Careful, that’s hot!

So Gamera jams telephone poles in his ears to block out Jiger’s sonic weapon and then straight-up murders her by slamming the spike end of the statue into her forehead in a gush of blood. Roll credits. Gamera always vanquishes his foes in his movies, often killing them off, but this still seemed pretty cold-blooded, even for a giant radioactive flying turtle with comically outsized canines. Pam, am I wrong, didn’t that final death scene seem a bit excessive for a kids‘ movie?

I know, Asian Kenny’s voice is terrible.

Yes, that battle did seem to be too violent for a kids' movie. If you look closely when the statue penetrated Jiger's head, even the Kennies looked a little disturbed, although for most of the fight, both Gamera and Jiger moved so stiffly and unnaturally, and the surroundings were so clearly models, that I doubt if even a seven-year-old would be able to suspend disbelief enough to think it was anything other than stuntmen pretending to fight. In fact, it looks as though most of the time it wasn't even stuntmen in suits - it was clay models suspended from wires. I think you were right, this movie was aimed at seven-year-olds by men who had no idea what children that age like.
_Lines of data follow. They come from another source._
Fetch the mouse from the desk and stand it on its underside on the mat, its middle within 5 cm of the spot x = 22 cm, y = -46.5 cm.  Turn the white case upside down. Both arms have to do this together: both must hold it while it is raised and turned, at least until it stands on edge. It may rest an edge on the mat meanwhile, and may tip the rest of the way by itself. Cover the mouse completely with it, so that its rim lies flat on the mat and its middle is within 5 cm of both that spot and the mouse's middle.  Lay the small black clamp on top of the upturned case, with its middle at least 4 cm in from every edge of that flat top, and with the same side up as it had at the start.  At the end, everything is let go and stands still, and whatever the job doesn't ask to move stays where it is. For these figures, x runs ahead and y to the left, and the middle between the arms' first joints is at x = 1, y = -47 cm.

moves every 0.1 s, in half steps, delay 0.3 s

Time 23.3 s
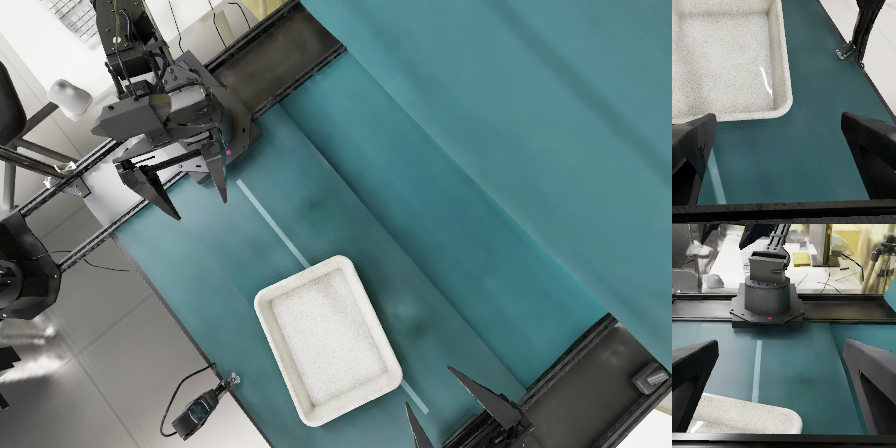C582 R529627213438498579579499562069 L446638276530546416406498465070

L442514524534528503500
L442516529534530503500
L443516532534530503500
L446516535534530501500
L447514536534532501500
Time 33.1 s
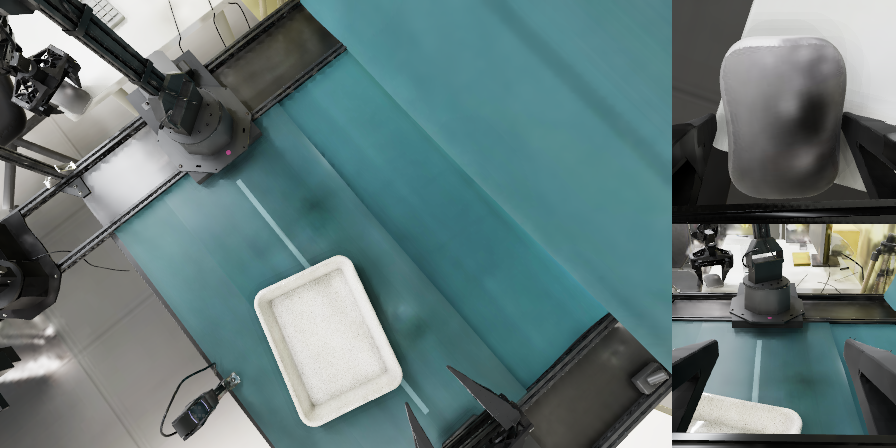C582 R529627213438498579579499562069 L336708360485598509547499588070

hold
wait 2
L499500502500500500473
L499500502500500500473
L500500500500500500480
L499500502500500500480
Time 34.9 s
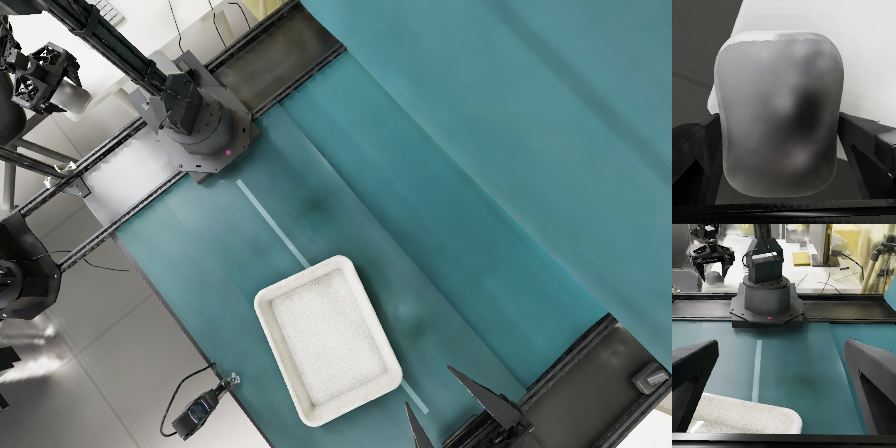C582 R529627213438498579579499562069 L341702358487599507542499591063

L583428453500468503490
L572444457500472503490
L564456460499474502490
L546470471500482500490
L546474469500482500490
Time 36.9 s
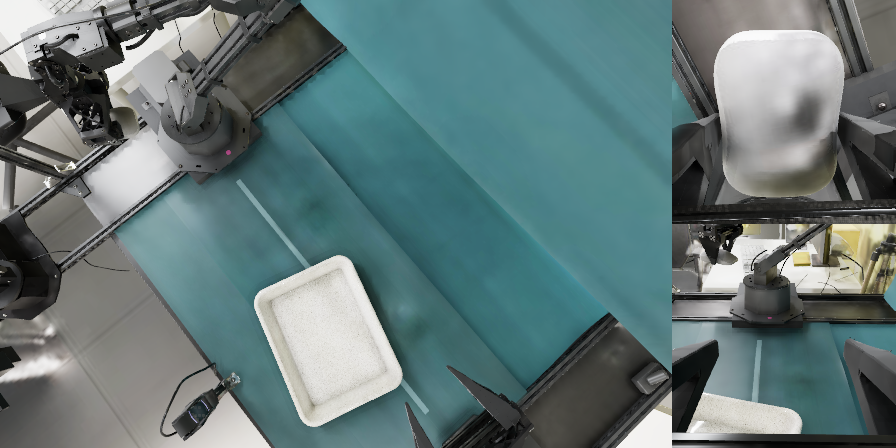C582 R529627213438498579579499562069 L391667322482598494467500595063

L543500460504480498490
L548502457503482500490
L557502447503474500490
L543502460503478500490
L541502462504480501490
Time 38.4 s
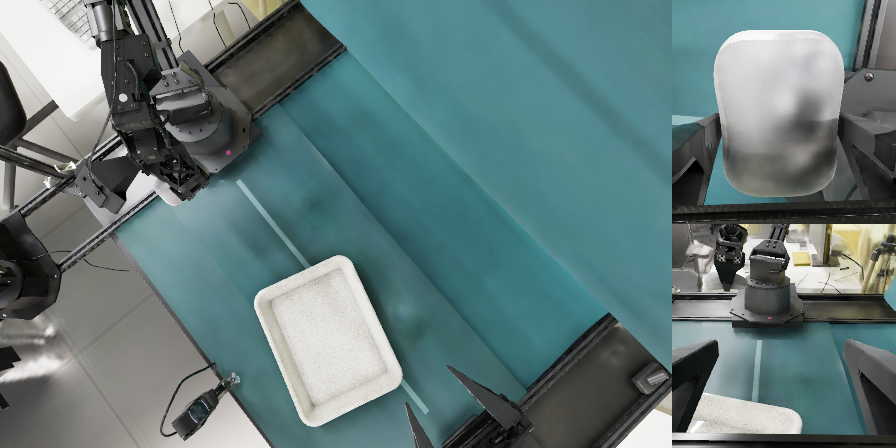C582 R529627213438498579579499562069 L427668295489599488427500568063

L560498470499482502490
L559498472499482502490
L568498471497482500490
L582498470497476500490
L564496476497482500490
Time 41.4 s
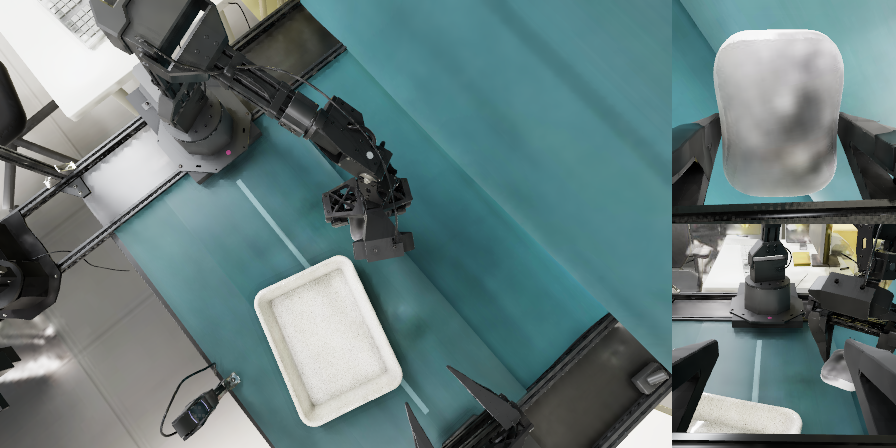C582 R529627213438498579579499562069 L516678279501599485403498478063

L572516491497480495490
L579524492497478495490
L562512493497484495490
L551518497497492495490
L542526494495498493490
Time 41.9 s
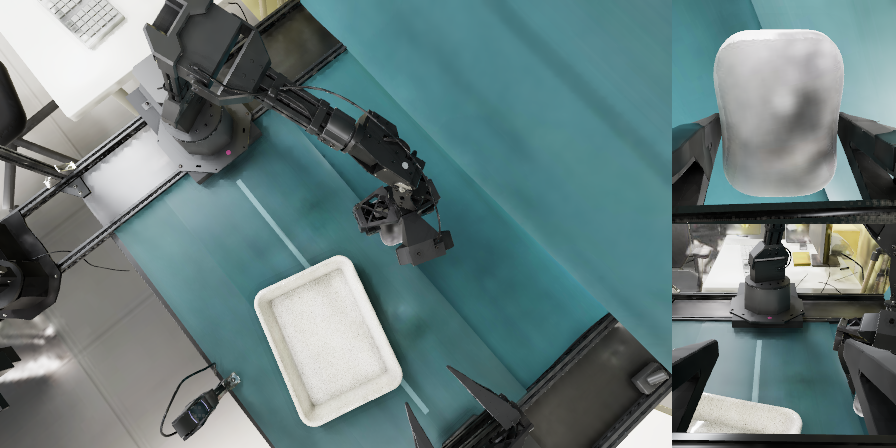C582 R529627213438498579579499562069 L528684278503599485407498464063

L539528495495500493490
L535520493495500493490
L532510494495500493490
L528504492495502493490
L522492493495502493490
Worse, the people who made this movie clearly had no respect at all for their audience. The "science" seemed to have been made up as the movie went along, and as I've said before, I hate it when a movie thinks it's safe to do that because its audience will be too ignorant to notice. The Kennies were too obviously written to pander to children's fantasies of being powerful and important, sacrificing all credibility and making those Kennies so annoying that at times when they had a lot of dialogue, I wanted to throw something at the computer screen. I thought Destroy all Planets was bad, but Gamera vs. Jiger is much, much worse. Destroy all Planets had at least a few original moments, but Gamera vs. Jiger is carboard characters stumbling their was through a cardboard plot on (sometimes lierally) a cardboard set. In fact, the only thing more irritating than the Kennies was the constant references to the Expo. Hmm, I wonder if the Expo committee didn't kick in some money to fund this movie. I wouldn't be at all surprised. Daiei Films went bankrupt soon after this movie was released, and I'm not surprised, if this is the kind of movie they were turning out by 1970. I don't recommend this movie at all. Even if you have seven-year-olds to entertain, there are many movies out there (in fact, most of the movies out there) that will do a better job and won't make you want to hammer your head against a wall until the blood blocks your view of the screen.

In case you were wondering, I hate this movie.

The End.

Written in October 2013 by Nathan Decker and Pam Burda.